Gatherings like the 2019 FreshWorks Summit are important opportunities to hear directly from entrepreneurs in disinvested communities. It is their experiences that embody the health, economic, and social inequities of our food and financing systems. For healthy food access to be a reality for all communities we (i.e. financial institutions) have to listen and learn how we can best provide support. To put this value into practice, this year’s Summit was designed a bit differently from previous years.
In past years, the Summit has been a place for lenders and funders who focus on healthy food access to come together to discuss trends in the field of healthy food financing. This year, we engaged our full range of stakeholders because we wanted the conversations grounded in the reality of the type of entrepreneurs and organizations that FreshWorks aims to support. We invited nonprofit leaders and entrepreneurs seeking to address issues of food security and healthy food access in their communities, technical assistance providers helping to build capacity for organizations and businesses, lenders who are innovating ways to financially back community-based projects and businesses, and people with an interest in healthy and equitable food systems to attend and help design the Summit.

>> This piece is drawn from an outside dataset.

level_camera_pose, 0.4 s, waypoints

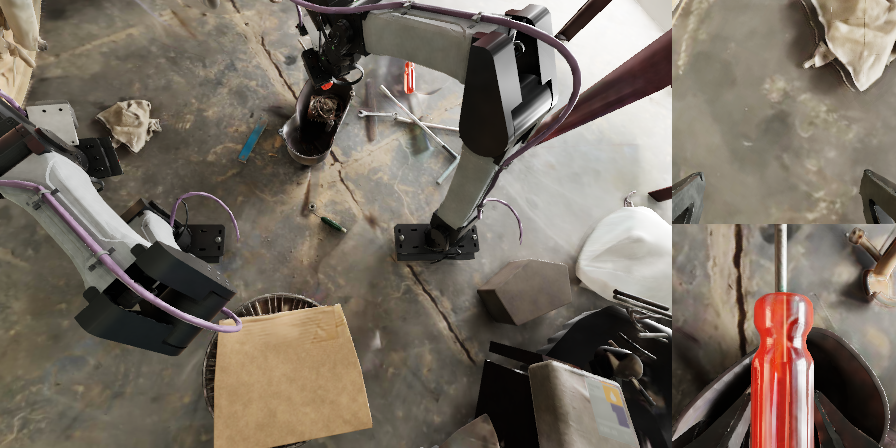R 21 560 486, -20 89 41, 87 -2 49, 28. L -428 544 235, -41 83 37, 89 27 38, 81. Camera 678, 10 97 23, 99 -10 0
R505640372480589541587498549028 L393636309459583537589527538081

Our commitment to listening is rooted in our knowing that people have the solutions to the issues they face. As such, the 2019 Summit was informed by previous years of organizing work in the San Joaquin Central Valley and FreshWorks’ stakeholders. The planning started with a stakeholder survey to identify the topics of greatest interest. From the results we learned that there was a strong desire for a nuanced discussion of how people are operationalizing racial equity to address structural racism in the food and financing systems. Specifically, people were interested in how to scale hyper-local solutions, remove barriers to capital for businesses, and to learn about the different types of models of healthy food access that exist in California’s rural and urban neighborhoods. This feedback became the topics featured in the breakout sessions.

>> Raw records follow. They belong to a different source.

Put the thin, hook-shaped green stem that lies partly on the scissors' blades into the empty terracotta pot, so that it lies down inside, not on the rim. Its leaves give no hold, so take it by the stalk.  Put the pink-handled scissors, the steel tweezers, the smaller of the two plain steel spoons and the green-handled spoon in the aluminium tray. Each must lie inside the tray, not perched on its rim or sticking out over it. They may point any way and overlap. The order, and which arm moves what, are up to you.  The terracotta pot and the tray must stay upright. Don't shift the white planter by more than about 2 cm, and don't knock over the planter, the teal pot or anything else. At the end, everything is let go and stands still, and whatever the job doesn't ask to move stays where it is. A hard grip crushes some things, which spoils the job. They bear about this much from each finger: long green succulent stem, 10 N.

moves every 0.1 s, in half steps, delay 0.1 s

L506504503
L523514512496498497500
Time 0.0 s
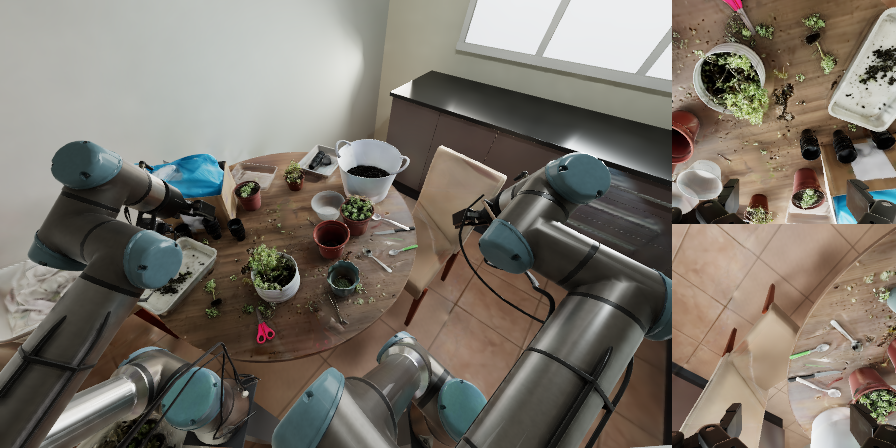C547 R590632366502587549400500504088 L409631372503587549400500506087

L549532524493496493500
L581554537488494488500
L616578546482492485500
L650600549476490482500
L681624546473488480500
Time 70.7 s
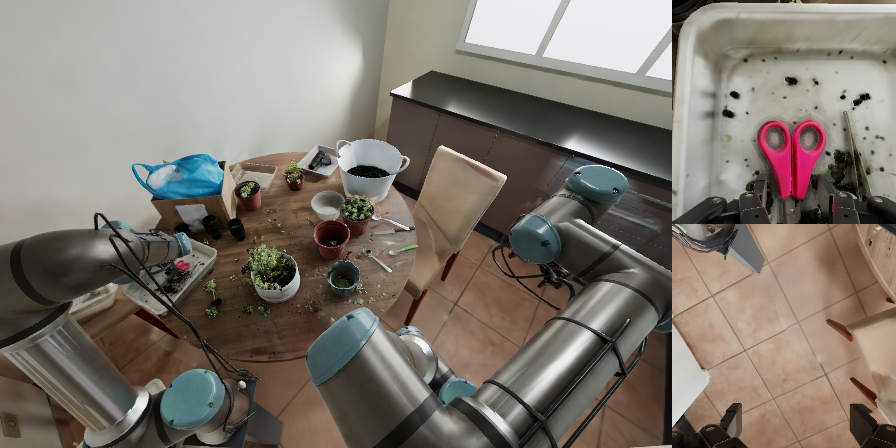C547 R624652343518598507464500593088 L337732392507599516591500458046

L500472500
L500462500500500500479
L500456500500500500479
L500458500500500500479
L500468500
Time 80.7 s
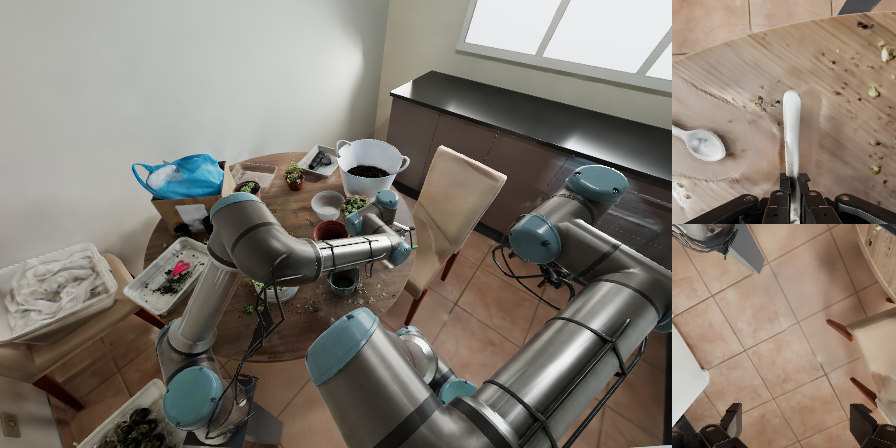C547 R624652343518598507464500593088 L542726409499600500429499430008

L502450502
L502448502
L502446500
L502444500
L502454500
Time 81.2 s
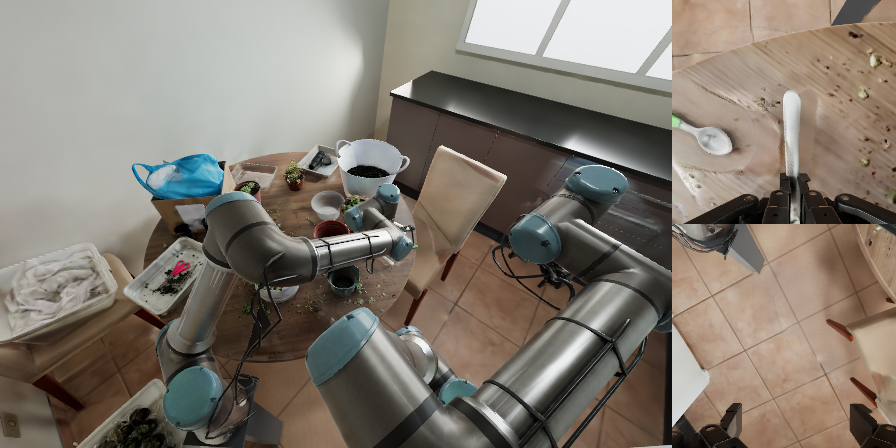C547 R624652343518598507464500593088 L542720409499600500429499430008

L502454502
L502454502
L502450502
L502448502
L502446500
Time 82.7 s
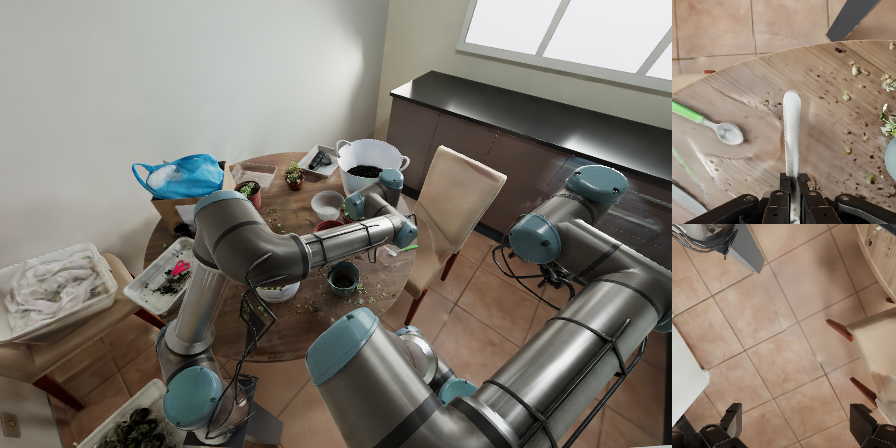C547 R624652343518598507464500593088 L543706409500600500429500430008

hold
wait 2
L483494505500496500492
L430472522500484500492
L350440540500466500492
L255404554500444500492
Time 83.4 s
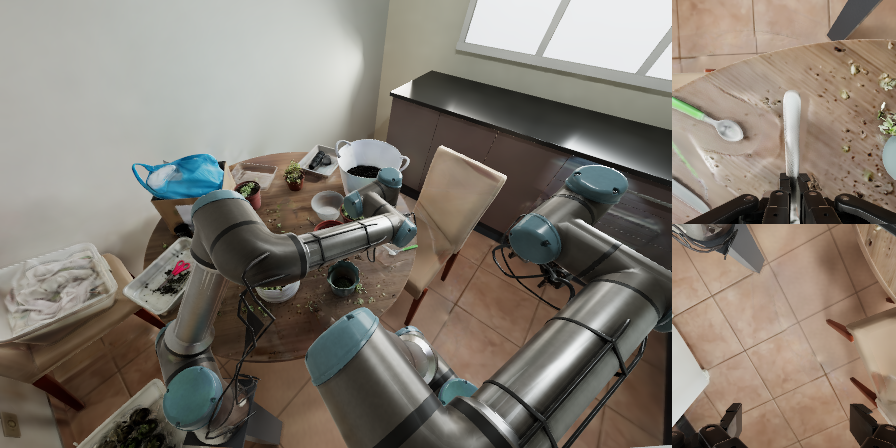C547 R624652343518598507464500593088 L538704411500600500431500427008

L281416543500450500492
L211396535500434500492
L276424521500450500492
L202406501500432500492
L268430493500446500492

Along with opening up the planning process, we also wanted to center power building, equity, and racial justice. To honestly do this we knew we had to hear directly from the people who are most impacted by the social and economic inequities that FreshWorks was created to address. Panels included individuals who are developing food projects or operating food-related businesses along with the institutional partners who have traditionally convened at the FreshWorks Summit. As panelists, the folks working on their business or project to increase healthy food access had a platform to describe, in their own words and stories. what they need, the barriers they face, and how some have successfully navigated those barriers. Throughout the day, investors, funders, lenders, and other attendees had the opportunity to hear from individuals about their firsthand experience with financial disinvestment and discrimination.
In the morning session, Rural Communities: Context & Strategies, Dennis Hutson, a retired Air Force Chaplain and retired United Methodist Pastor, shared his story about why he founded The Allensworth Corporation (TAC). Located on 60 acres of farm land that was purchased from an aging farmer, TAC’s mission is to help revitalize the town of Allensworth through a community owned and operated closed loop organic farming system that produces rabbits, fertilizer, earthworms, and specialty crops. Allensworth is a small town located about 40 miles north of Bakersfield. It was established in 1908 as the first all-black town in California by a group of African American men led by Colonel Allen Allensworth.
Located in the Central Valley, Allensworth started building a strong agriculturally-based economy. After not receiving water that was rightfully theirs the town’s economy declined as farmers left to work elsewhere. Allensworth’s economy and population saw further decline in the 1940s as people left for war industry jobs in the Bay Area, and again in the late 1960s when arsenic was found in the water. Hutson now preaches through his actions as he works with others to cultivate a locally-based food system as an economic driver for the people tending the land and greater Allensworth community.
“My responsibility is to be faithful to what I was given to do. My actions will hopefully inspire people and give people hope. If people have hope, then they can start to look at possibilities for a better life.”